無敵超人ザンボット3 全話解説
第20話 決戦前夜

脚本:荒木芳久 絵コンテ・演出:斧谷稔


 野崎副総理はザンボット3とキング・ビアルを軍に貸してほしいと兵佐ェ門に頼んだ。理由は軍でザンボット3の量産化を進める為に兵士たちに操縦テクニックを覚えてもらうためだった。戦いは戦いのプロに任せた方がいいという野崎に対し勝平は反発する。今までの戦いを勝平は勝ち抜いた。野崎はそれを評価しつつ、民間人の戦いを政府は認めないということしかできなかった。野崎は悩むが軍部の圧力に押されて、ザンボット3は強制接収されてしまった。兵佐ェ門は決めた。こうなったらやれるだけやらせてみるしかないのだ。
 次々とメカブーストを作り出すブッチャー。そしてビリヤード玉突き作戦でザンボット3を攻めようとしていた。軍部の手によって3機は出撃。シュミレーターで操縦を学んだと自信はあるようだが、再び現れたメカブースト・ガルチャックを前に苦戦を強いられ、ザンボット3に合体する。だが、ガルチャックはザンボット3ですら歯が立たずイオン砲でとどめを刺した相手。ザンボット3で戦っても意味はない。勝平達の忠告を無視して軍部は意地を張ってザンボットで戦い続けた。このまま戦うが全然勝ち目がない。勝平はザンボットが破壊されることが心配で仕方がない。さらにメカブースト3機が出現し恐怖に陥る兵士たち。彼らは軍部はえぬきのパイロット。何故彼らが戦う事が出来ないのか。
 それは、勝平達3人に意識の奥の奥まで戦士として睡眠学習をされてきたのだ。ビアル星で発達した学習方法を叩きこまれた勝平達にしかザンボット3を動かすことはできないのだ。
 ザンボットは再び勝平達の手に戻った。ガルチャック相手にムーンアタックを放ち、上昇してバスターミサイルを叩きこむ。その間にイオン砲のチャージが行われるが、敵が作戦を呼んでしまい4機との戦いに持ち込まれた。ブッチャーのビリヤード球つき作戦が始まった。

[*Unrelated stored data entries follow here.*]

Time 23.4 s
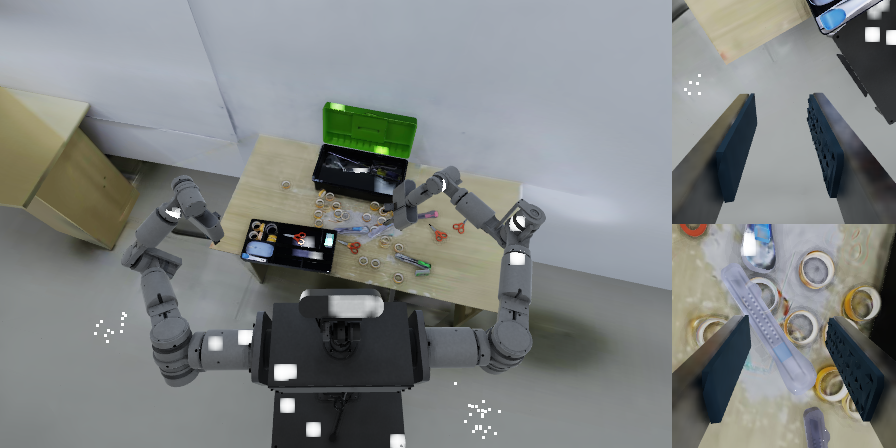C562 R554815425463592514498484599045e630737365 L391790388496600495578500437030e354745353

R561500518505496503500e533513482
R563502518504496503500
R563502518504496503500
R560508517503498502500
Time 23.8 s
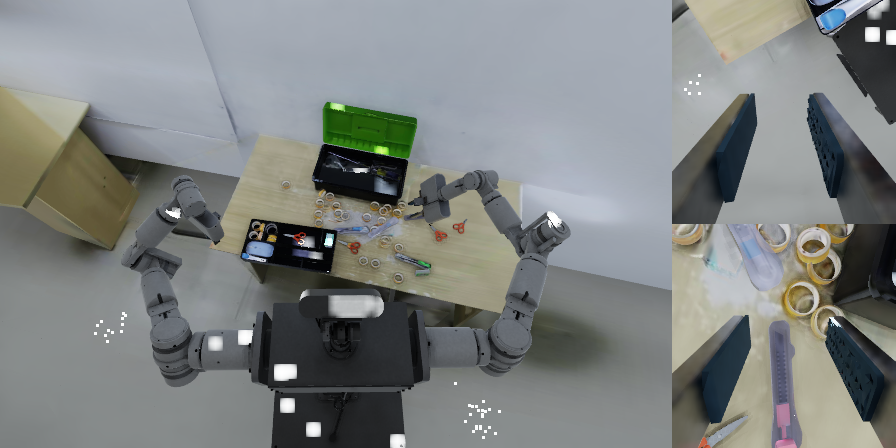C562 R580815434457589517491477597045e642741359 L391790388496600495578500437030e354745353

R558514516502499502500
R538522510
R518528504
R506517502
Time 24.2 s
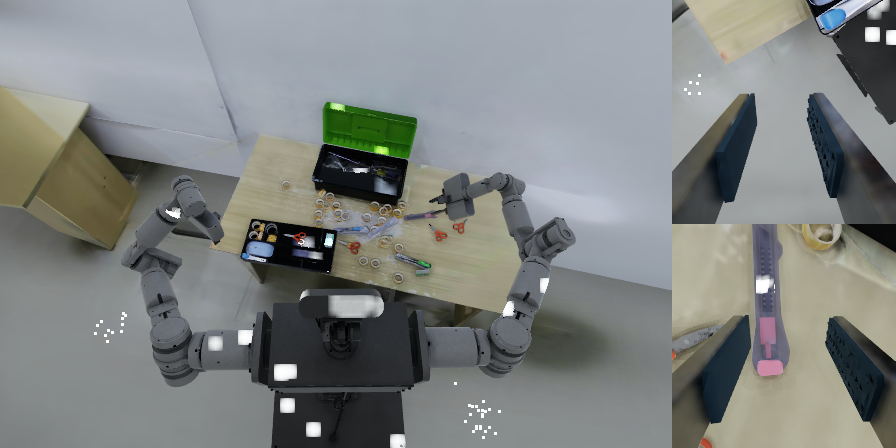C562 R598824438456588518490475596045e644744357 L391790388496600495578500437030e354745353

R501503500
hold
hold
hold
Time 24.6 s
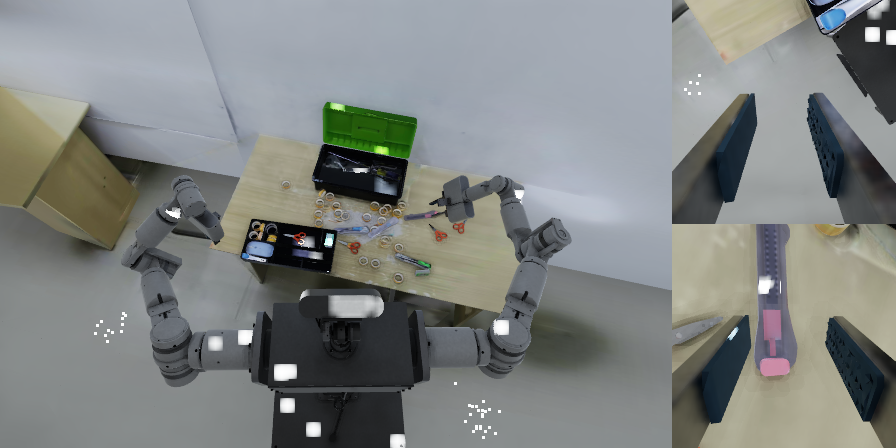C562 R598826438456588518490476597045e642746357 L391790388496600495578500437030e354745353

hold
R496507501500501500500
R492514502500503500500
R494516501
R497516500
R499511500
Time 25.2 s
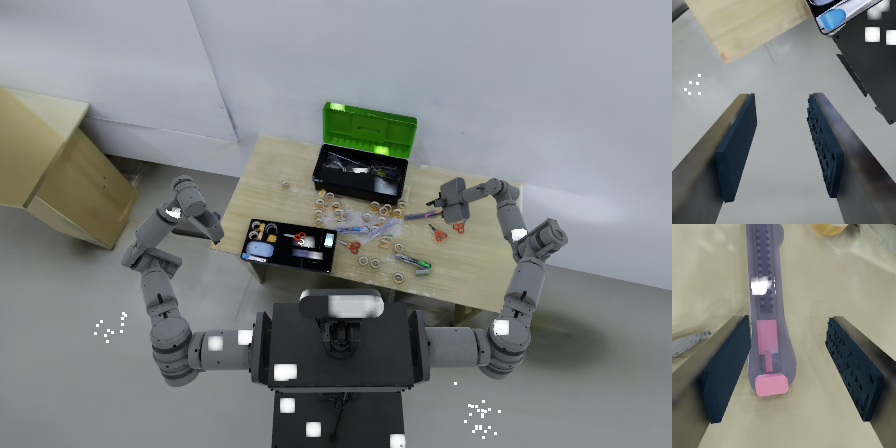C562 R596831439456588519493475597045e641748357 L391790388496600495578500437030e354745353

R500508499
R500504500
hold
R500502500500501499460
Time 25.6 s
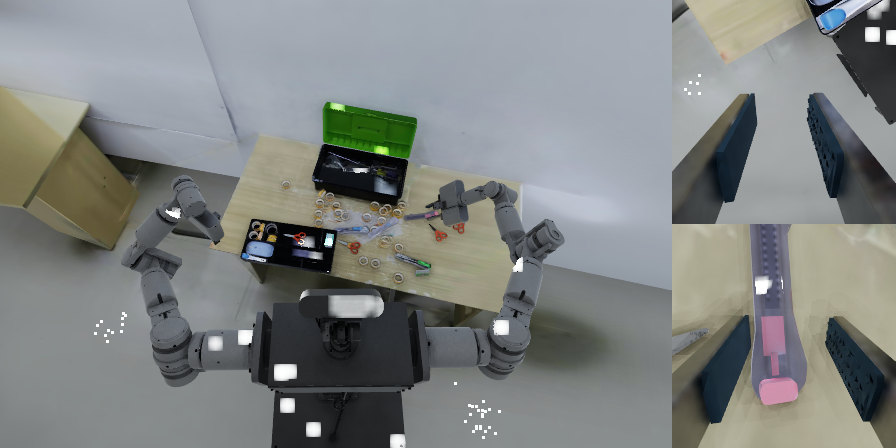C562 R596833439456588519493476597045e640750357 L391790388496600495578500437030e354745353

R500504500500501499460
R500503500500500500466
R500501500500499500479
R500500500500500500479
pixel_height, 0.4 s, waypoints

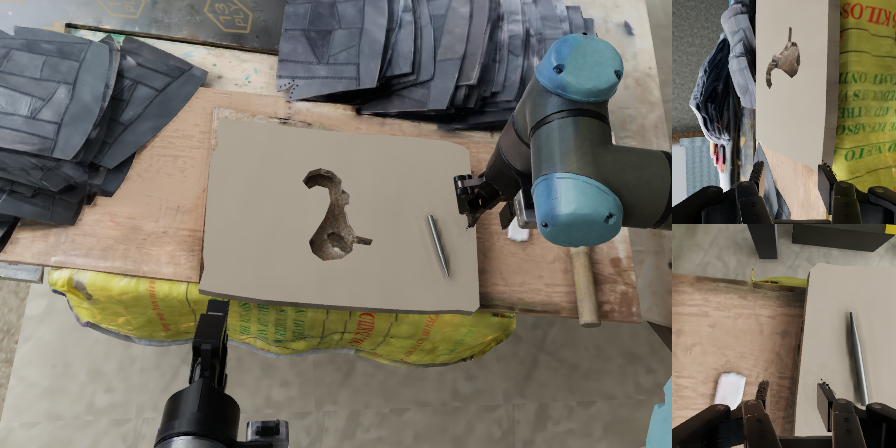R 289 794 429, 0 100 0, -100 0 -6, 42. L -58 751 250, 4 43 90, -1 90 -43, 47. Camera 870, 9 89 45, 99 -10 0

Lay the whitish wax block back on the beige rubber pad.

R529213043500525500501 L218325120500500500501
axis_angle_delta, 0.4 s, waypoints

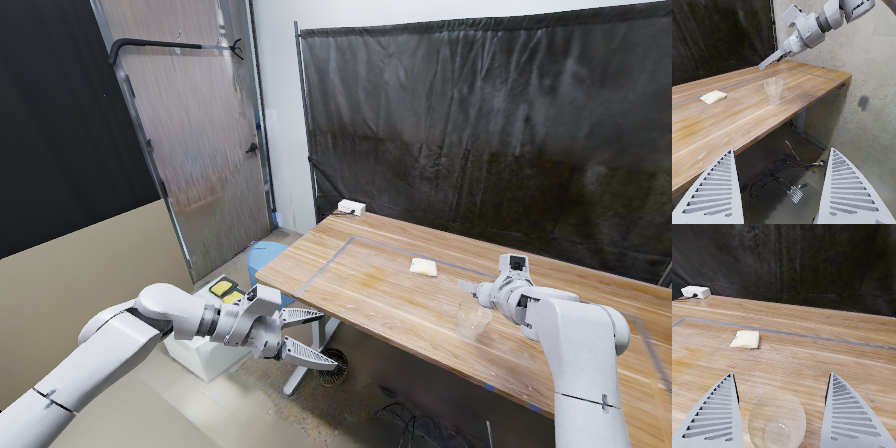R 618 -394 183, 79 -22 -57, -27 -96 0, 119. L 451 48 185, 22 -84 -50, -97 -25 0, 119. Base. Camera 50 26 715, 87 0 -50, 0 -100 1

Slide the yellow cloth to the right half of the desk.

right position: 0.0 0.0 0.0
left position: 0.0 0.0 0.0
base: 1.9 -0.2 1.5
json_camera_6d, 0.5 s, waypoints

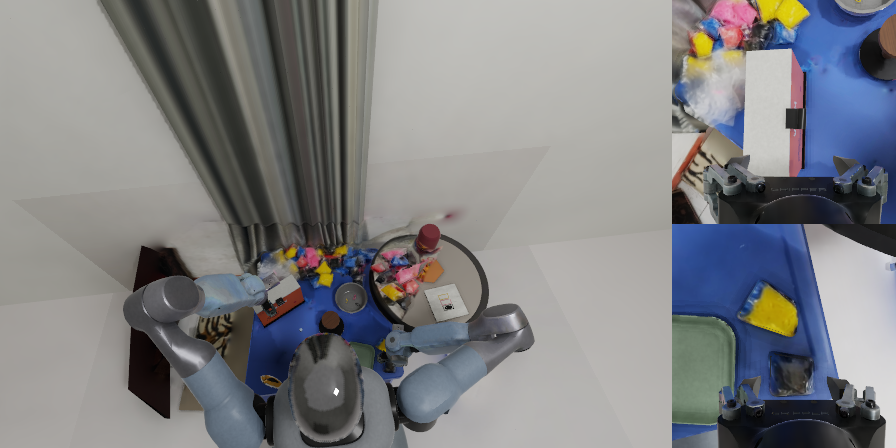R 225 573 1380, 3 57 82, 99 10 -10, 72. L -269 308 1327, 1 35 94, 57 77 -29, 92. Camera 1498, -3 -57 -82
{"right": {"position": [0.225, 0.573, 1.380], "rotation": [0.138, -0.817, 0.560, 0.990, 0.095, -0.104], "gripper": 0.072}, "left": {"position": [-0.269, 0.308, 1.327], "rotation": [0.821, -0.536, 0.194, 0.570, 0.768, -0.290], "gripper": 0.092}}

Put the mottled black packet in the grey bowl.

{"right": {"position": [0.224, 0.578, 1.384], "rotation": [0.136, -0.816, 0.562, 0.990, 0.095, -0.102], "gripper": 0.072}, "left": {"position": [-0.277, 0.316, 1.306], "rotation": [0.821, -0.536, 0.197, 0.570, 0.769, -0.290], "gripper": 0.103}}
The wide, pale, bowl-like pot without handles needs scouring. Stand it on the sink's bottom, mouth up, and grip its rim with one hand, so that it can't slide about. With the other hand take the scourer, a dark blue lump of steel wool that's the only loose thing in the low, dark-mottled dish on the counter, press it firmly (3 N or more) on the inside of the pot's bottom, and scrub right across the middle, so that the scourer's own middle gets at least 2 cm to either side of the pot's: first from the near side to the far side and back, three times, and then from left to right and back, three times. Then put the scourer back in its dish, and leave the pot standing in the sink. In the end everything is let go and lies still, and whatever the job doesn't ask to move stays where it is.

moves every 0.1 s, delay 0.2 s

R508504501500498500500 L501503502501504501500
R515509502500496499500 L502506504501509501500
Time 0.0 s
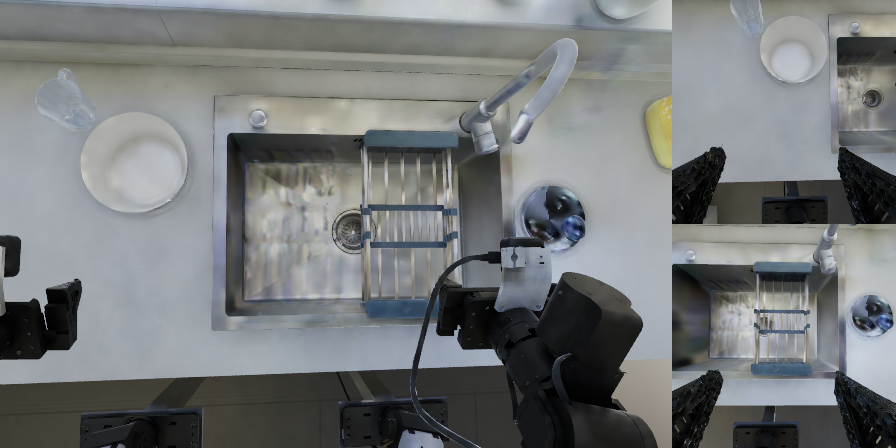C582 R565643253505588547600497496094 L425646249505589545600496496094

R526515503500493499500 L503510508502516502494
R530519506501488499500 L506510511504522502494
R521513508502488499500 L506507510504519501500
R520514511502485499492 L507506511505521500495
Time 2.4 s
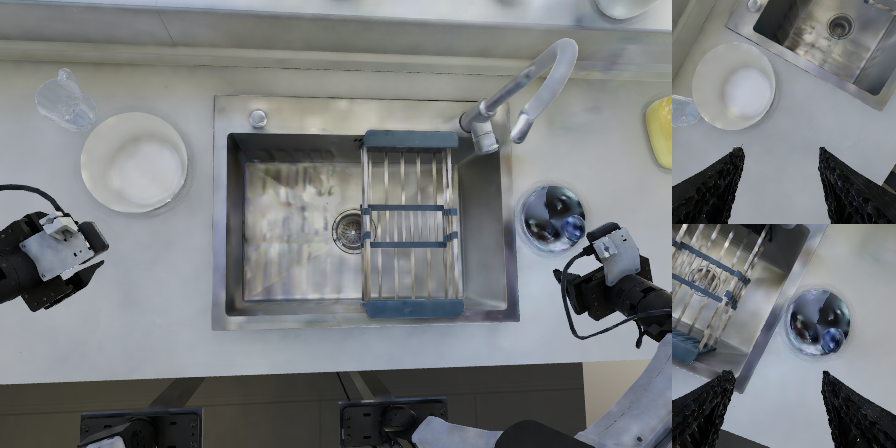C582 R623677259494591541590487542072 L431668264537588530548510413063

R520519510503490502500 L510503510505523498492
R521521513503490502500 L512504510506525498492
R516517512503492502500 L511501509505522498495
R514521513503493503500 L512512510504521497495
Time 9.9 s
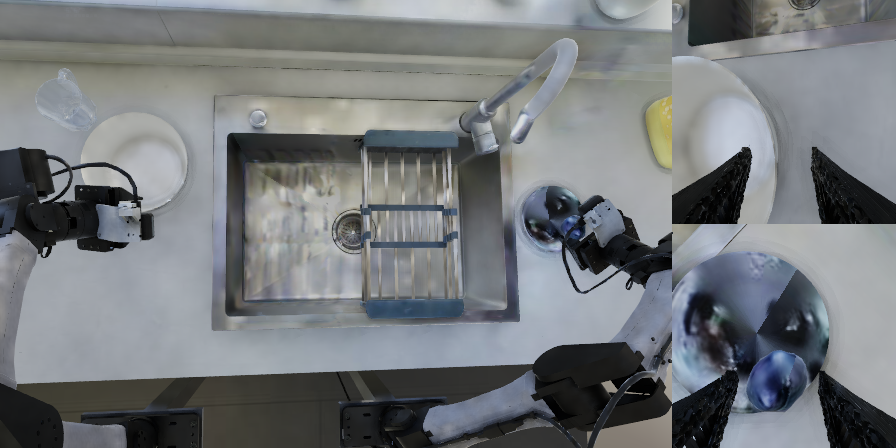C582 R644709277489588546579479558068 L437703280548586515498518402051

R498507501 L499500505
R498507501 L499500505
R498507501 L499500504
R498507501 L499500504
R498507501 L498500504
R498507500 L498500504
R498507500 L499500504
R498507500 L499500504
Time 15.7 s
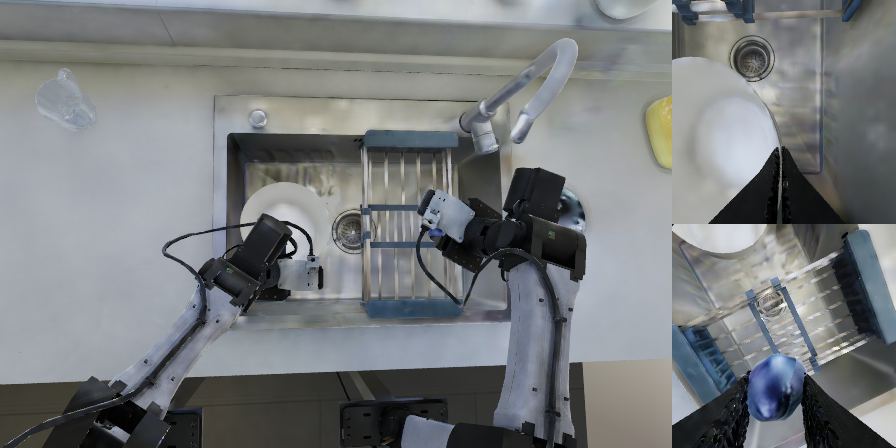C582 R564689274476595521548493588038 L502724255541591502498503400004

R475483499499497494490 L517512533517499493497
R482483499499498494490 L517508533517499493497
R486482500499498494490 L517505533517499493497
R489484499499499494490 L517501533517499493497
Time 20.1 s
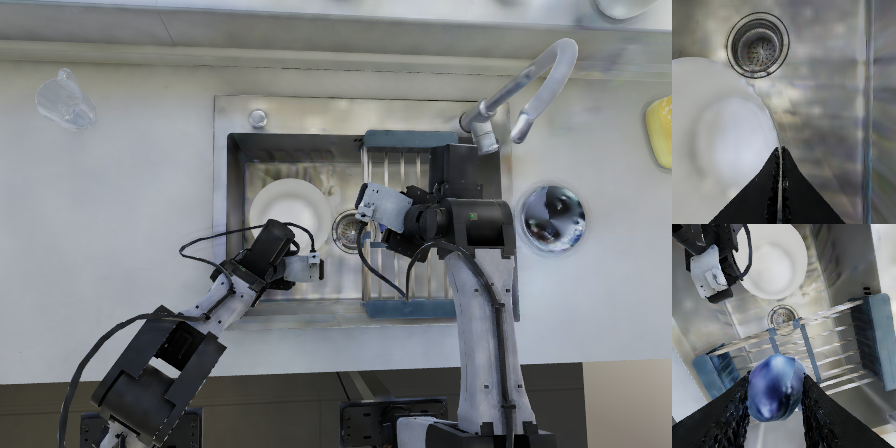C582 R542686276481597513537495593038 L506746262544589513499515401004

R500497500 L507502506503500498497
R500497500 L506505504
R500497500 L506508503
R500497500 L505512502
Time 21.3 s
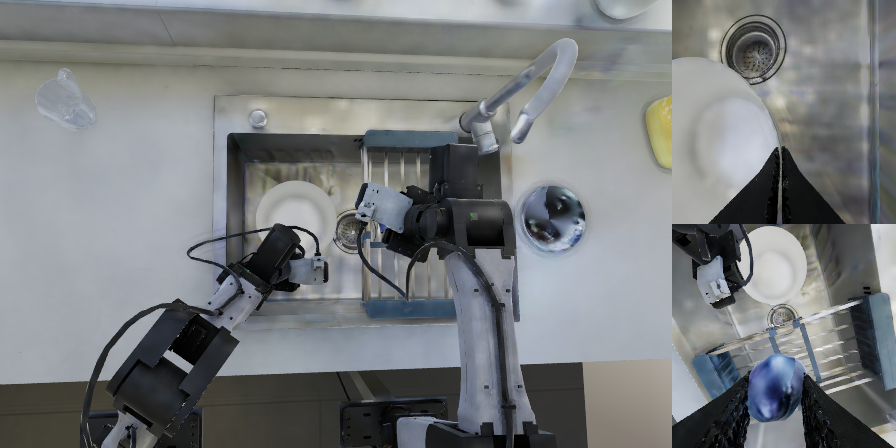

アンモスガーの攻撃を切り口に、ガルチャック、ドヨズラー、アモンスガーの同時攻撃が繰り返されて行われる。
 このままではザンボット3が持たない。キング・ビアルの指揮で、ザンボットはまず地上にいたドヨズラーをムーンアタックで仕留めて脱出路を確保。次にアンモスガーの水爆を利用して他の2機を巻き添えにイオン砲で破壊しようとする作戦だった。そしてイオン砲がアンモスガーに発射され、他の2機も巻き添えを喰らう形で破壊することに成功した。神ファミリー決死の作戦によってザンボット3は無事生還して帰ってきた。軍部たちは水爆の爆発に恐怖を感じるが、兵佐ェ門は勝平の年頃の子どもたちの反射神経を利用する為に、戦いに最も邪魔な戦闘への恐怖を打ち消すよう暗示をかけられていたのだ。
 野崎や軍部たちも神ファミリーが戦いに重要なのを理解した。そして神ファミリーは遂に決戦へ向かおうとしていた。


上手い総集編の作り方。 
 厳密には今回は総集編ではありません。ただ今までの敵が何体か登場して総力戦を挑むエピソードは事実上スタッフの時間稼ぎといった側面もあります。実際にこのページで取り上げたマシーンブラスターの第21、34話やメカンダーロボの第13話がそれに当てはまります。(メカンダーの第16話はほぼ新作カットだったので対象外)ザンボット3も第4,8〜10話の再編集プラス新作カットです。ですがこのエピソードは総集編やスタッフの疲労軽減といったネガティヴなイメージがほとんどない隠れた力作です。(ぶっちゃけこのエピソードは1話分の追加発注で最終回制作後に穴埋めとして製作されている為、後者の意味は全くないのですが)
 この総集編的エピソードが面白い秘訣は新作カットにあらゆる要素を詰め込んでいることにつきます。今回のエピソードでは軍部がザンボット3を操縦しようとする主軸に、分かっていない人々の描写や、何故ザンボット3を勝平達が動かすことが出来るのかを解き、役職だけの戦闘のプロと、戦いを積んできた民間人の差を上手く見せています。戦いを嫌っていた花江さんが実際の兵士以上にレーダー手としての実力があるのもそのためかもしれませんね。
 次に流用カットの使い方も的確なことです。再び現れた敵には改造や新兵器が備わっていない限り同じ手を喰らうはずがありません。従来の総集編的なエピソードでは同じ手にまた苦しむような描写だってあります。ですが、今回は防衛隊がザンボットを動かすという展開で、実戦に不慣れゆえに苦戦するシーンに流用カットを使っています。そしてザンボット3が善戦するカットも同じですが、新作パートも織り込まれ4機にとどめをさすシーンは完全な新作カットで見ごたえのある倒し方をしています。
 とりあえず残念な所を上げますと、トラシッドを登場させてしまったことでしょう。トラシッドに罪はありませんが、トラシッドの登場した第10話は金田回故にトラシッドとの戦闘シーンが浮いてしまったことでしょう。まぁ全体的の面白いので大したことはありませんが。
 また野崎副総理がややネガティヴなイメージで書かれてしまったのは第10話の描写を見てからだと少々残念です。


今回の突っ込み

第9話でも言いましたが、上空で水爆を爆発させていいのでしょうか……やはり水爆を搭載した敵を大気圏内で倒すこととかは……


次回予告

ついに我々神ファミリーはガイゾックとの決戦を宇宙に求めた。バンドックの猛攻撃に、儂は梅江ばあさんと最期の賭けに出る。勝平達の未来を信じて。
次回ザンボット3『決戦!神ファミリー』。さて、どう戦い抜くかな?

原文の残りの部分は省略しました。